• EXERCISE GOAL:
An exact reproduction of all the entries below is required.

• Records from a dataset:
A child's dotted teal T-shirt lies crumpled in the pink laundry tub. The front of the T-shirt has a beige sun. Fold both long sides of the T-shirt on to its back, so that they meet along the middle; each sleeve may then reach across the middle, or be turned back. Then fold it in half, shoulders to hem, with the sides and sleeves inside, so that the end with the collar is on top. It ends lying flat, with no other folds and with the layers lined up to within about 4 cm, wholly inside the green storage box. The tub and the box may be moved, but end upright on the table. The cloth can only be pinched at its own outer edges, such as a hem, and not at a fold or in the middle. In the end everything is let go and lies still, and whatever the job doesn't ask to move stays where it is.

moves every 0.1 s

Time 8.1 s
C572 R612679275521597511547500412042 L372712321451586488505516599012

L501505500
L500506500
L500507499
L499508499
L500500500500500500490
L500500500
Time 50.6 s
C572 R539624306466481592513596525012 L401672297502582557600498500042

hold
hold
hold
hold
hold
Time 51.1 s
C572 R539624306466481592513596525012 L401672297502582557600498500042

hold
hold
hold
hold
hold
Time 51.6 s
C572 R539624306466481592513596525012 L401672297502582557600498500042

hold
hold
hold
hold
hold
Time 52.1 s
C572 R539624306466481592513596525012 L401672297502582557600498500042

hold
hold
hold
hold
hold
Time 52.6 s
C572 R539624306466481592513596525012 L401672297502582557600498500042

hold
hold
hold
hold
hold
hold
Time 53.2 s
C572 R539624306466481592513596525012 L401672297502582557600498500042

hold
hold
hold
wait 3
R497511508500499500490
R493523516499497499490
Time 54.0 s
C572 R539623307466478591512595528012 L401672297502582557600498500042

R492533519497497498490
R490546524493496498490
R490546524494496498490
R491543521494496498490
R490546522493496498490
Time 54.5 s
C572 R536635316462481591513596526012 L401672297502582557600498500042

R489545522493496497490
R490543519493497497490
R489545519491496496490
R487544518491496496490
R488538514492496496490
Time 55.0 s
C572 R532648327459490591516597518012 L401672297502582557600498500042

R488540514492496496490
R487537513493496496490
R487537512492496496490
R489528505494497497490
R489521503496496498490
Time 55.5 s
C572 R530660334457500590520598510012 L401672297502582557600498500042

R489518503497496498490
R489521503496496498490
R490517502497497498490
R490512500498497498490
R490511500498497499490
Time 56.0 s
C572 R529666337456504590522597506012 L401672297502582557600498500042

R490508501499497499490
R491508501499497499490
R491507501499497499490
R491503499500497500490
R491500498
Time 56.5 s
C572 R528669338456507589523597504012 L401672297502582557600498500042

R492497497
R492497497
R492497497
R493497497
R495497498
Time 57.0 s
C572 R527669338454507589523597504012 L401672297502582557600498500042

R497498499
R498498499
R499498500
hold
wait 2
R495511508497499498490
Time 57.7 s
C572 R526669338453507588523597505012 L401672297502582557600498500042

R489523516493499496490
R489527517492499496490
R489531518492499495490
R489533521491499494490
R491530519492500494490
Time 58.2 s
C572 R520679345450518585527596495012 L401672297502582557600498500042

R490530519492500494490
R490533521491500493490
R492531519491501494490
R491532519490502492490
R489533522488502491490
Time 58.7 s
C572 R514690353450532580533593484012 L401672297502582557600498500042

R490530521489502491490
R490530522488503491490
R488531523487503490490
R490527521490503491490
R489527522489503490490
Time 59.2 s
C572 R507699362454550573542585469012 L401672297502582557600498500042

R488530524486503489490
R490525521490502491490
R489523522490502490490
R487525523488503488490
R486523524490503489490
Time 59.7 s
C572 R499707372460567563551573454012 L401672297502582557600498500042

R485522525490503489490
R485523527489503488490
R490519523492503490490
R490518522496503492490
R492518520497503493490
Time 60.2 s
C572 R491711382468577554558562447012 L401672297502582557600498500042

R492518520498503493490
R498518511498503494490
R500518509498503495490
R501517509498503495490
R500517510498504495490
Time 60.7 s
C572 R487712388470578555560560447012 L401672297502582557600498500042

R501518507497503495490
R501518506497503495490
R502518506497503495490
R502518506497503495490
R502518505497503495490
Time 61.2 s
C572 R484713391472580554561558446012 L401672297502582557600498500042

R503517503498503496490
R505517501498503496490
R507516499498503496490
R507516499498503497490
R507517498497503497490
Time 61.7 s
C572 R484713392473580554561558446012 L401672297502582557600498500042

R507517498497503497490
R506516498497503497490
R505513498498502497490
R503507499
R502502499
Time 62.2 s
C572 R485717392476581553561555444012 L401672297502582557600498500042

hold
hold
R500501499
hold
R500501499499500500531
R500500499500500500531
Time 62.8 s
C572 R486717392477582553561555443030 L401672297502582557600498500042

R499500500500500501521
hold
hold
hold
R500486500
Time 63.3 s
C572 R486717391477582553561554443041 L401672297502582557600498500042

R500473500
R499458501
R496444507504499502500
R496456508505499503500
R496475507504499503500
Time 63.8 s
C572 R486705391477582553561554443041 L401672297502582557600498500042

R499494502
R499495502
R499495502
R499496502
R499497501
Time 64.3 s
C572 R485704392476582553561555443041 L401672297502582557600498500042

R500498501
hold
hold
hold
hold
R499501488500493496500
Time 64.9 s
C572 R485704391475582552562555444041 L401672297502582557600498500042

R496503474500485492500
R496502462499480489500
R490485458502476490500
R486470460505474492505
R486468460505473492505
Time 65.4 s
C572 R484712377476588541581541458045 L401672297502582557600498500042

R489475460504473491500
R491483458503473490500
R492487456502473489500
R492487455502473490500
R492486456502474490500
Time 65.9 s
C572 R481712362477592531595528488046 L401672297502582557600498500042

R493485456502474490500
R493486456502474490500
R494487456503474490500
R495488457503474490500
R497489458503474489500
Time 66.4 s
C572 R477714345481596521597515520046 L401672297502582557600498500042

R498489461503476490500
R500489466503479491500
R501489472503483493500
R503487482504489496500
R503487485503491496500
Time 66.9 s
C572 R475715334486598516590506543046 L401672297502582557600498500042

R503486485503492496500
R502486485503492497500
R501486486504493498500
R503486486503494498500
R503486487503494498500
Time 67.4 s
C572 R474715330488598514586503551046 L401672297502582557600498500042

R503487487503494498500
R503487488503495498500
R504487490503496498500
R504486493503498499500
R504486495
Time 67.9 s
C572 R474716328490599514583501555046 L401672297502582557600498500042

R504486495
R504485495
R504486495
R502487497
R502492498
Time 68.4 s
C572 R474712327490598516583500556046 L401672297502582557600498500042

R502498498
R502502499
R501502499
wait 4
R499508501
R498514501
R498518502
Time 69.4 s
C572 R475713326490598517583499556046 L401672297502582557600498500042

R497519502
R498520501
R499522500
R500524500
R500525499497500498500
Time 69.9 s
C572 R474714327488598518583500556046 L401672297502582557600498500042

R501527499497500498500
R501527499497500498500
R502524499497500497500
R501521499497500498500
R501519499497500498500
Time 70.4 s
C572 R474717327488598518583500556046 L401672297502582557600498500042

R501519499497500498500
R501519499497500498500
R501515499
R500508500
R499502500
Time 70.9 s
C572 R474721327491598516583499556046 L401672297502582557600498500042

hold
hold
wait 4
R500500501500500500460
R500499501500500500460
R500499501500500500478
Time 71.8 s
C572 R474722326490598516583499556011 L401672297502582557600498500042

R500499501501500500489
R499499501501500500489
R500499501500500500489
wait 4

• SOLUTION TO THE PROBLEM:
A child's dotted teal T-shirt lies crumpled in the pink laundry tub. The front of the T-shirt has a beige sun. Fold both long sides of the T-shirt on to its back, so that they meet along the middle; each sleeve may then reach across the middle, or be turned back. Then fold it in half, shoulders to hem, with the sides and sleeves inside, so that the end with the collar is on top. It ends lying flat, with no other folds and with the layers lined up to within about 4 cm, wholly inside the green storage box. The tub and the box may be moved, but end upright on the table. The cloth can only be pinched at its own outer edges, such as a hem, and not at a fold or in the middle. In the end everything is let go and lies still, and whatever the job doesn't ask to move stays where it is.

moves every 0.1 s

Time 8.1 s
C572 R612679275521597511547500412042 L372712321451586488505516599012

L501505500
L500506500
L500507499
L499508499
L500500500500500500490
L500500500
Time 50.6 s
C572 R539624306466481592513596525012 L401672297502582557600498500042

hold
hold
hold
hold
hold
Time 51.1 s
C572 R539624306466481592513596525012 L401672297502582557600498500042

hold
hold
hold
hold
hold
Time 51.6 s
C572 R539624306466481592513596525012 L401672297502582557600498500042

hold
hold
hold
hold
hold
Time 52.1 s
C572 R539624306466481592513596525012 L401672297502582557600498500042

hold
hold
hold
hold
hold
Time 52.6 s
C572 R539624306466481592513596525012 L401672297502582557600498500042

hold
hold
hold
hold
hold
hold
Time 53.2 s
C572 R539624306466481592513596525012 L401672297502582557600498500042

hold
hold
hold
wait 3
R497511508500499500490
R493523516499497499490
Time 54.0 s
C572 R539623307466478591512595528012 L401672297502582557600498500042

R492533519497497498490
R490546524493496498490
R490546524494496498490
R491543521494496498490
R490546522493496498490
Time 54.5 s
C572 R536635316462481591513596526012 L401672297502582557600498500042

R489545522493496497490
R490543519493497497490
R489545519491496496490
R487544518491496496490
R488538514492496496490
Time 55.0 s
C572 R532648327459490591516597518012 L401672297502582557600498500042

R488540514492496496490
R487537513493496496490
R487537512492496496490
R489528505494497497490
R489521503496496498490
Time 55.5 s
C572 R530660334457500590520598510012 L401672297502582557600498500042

R489518503497496498490
R489521503496496498490
R490517502497497498490
R490512500498497498490
R490511500498497499490
Time 56.0 s
C572 R529666337456504590522597506012 L401672297502582557600498500042

R490508501499497499490
R491508501499497499490
R491507501499497499490
R491503499500497500490
R491500498
Time 56.5 s
C572 R528669338456507589523597504012 L401672297502582557600498500042

R492497497
R492497497
R492497497
R493497497
R495497498
Time 57.0 s
C572 R527669338454507589523597504012 L401672297502582557600498500042

R497498499
R498498499
R499498500
hold
wait 2
R495511508497499498490
Time 57.7 s
C572 R526669338453507588523597505012 L401672297502582557600498500042

R489523516493499496490
R489527517492499496490
R489531518492499495490
R489533521491499494490
R491530519492500494490
Time 58.2 s
C572 R520679345450518585527596495012 L401672297502582557600498500042

R490530519492500494490
R490533521491500493490
R492531519491501494490
R491532519490502492490
R489533522488502491490
Time 58.7 s
C572 R514690353450532580533593484012 L401672297502582557600498500042

R490530521489502491490
R490530522488503491490
R488531523487503490490
R490527521490503491490
R489527522489503490490
Time 59.2 s
C572 R507699362454550573542585469012 L401672297502582557600498500042

R488530524486503489490
R490525521490502491490
R489523522490502490490
R487525523488503488490
R486523524490503489490
Time 59.7 s
C572 R499707372460567563551573454012 L401672297502582557600498500042

R485522525490503489490
R485523527489503488490
R490519523492503490490
R490518522496503492490
R492518520497503493490
Time 60.2 s
C572 R491711382468577554558562447012 L401672297502582557600498500042

R492518520498503493490
R498518511498503494490
R500518509498503495490
R501517509498503495490
R500517510498504495490
Time 60.7 s
C572 R487712388470578555560560447012 L401672297502582557600498500042

R501518507497503495490
R501518506497503495490
R502518506497503495490
R502518506497503495490
R502518505497503495490
Time 61.2 s
C572 R484713391472580554561558446012 L401672297502582557600498500042

R503517503498503496490
R505517501498503496490
R507516499498503496490
R507516499498503497490
R507517498497503497490
Time 61.7 s
C572 R484713392473580554561558446012 L401672297502582557600498500042

R507517498497503497490
R506516498497503497490
R505513498498502497490
R503507499
R502502499
Time 62.2 s
C572 R485717392476581553561555444012 L401672297502582557600498500042

hold
hold
R500501499
hold
R500501499499500500531
R500500499500500500531
Time 62.8 s
C572 R486717392477582553561555443030 L401672297502582557600498500042

R499500500500500501521
hold
hold
hold
R500486500
Time 63.3 s
C572 R486717391477582553561554443041 L401672297502582557600498500042

R500473500
R499458501
R496444507504499502500
R496456508505499503500
R496475507504499503500
Time 63.8 s
C572 R486705391477582553561554443041 L401672297502582557600498500042

R499494502
R499495502
R499495502
R499496502
R499497501
Time 64.3 s
C572 R485704392476582553561555443041 L401672297502582557600498500042

R500498501
hold
hold
hold
hold
R499501488500493496500
Time 64.9 s
C572 R485704391475582552562555444041 L401672297502582557600498500042

R496503474500485492500
R496502462499480489500
R490485458502476490500
R486470460505474492505
R486468460505473492505
Time 65.4 s
C572 R484712377476588541581541458045 L401672297502582557600498500042

R489475460504473491500
R491483458503473490500
R492487456502473489500
R492487455502473490500
R492486456502474490500
Time 65.9 s
C572 R481712362477592531595528488046 L401672297502582557600498500042

R493485456502474490500
R493486456502474490500
R494487456503474490500
R495488457503474490500
R497489458503474489500
Time 66.4 s
C572 R477714345481596521597515520046 L401672297502582557600498500042

R498489461503476490500
R500489466503479491500
R501489472503483493500
R503487482504489496500
R503487485503491496500
Time 66.9 s
C572 R475715334486598516590506543046 L401672297502582557600498500042

R503486485503492496500
R502486485503492497500
R501486486504493498500
R503486486503494498500
R503486487503494498500
Time 67.4 s
C572 R474715330488598514586503551046 L401672297502582557600498500042

R503487487503494498500
R503487488503495498500
R504487490503496498500
R504486493503498499500
R504486495
Time 67.9 s
C572 R474716328490599514583501555046 L401672297502582557600498500042

R504486495
R504485495
R504486495
R502487497
R502492498
Time 68.4 s
C572 R474712327490598516583500556046 L401672297502582557600498500042

R502498498
R502502499
R501502499
wait 4
R499508501
R498514501
R498518502
Time 69.4 s
C572 R475713326490598517583499556046 L401672297502582557600498500042

R497519502
R498520501
R499522500
R500524500
R500525499497500498500
Time 69.9 s
C572 R474714327488598518583500556046 L401672297502582557600498500042

R501527499497500498500
R501527499497500498500
R502524499497500497500
R501521499497500498500
R501519499497500498500
Time 70.4 s
C572 R474717327488598518583500556046 L401672297502582557600498500042

R501519499497500498500
R501519499497500498500
R501515499
R500508500
R499502500
Time 70.9 s
C572 R474721327491598516583499556046 L401672297502582557600498500042

hold
hold
wait 4
R500500501500500500460
R500499501500500500460
R500499501500500500478
Time 71.8 s
C572 R474722326490598516583499556011 L401672297502582557600498500042

R500499501501500500489
R499499501501500500489
R500499501500500500489
wait 4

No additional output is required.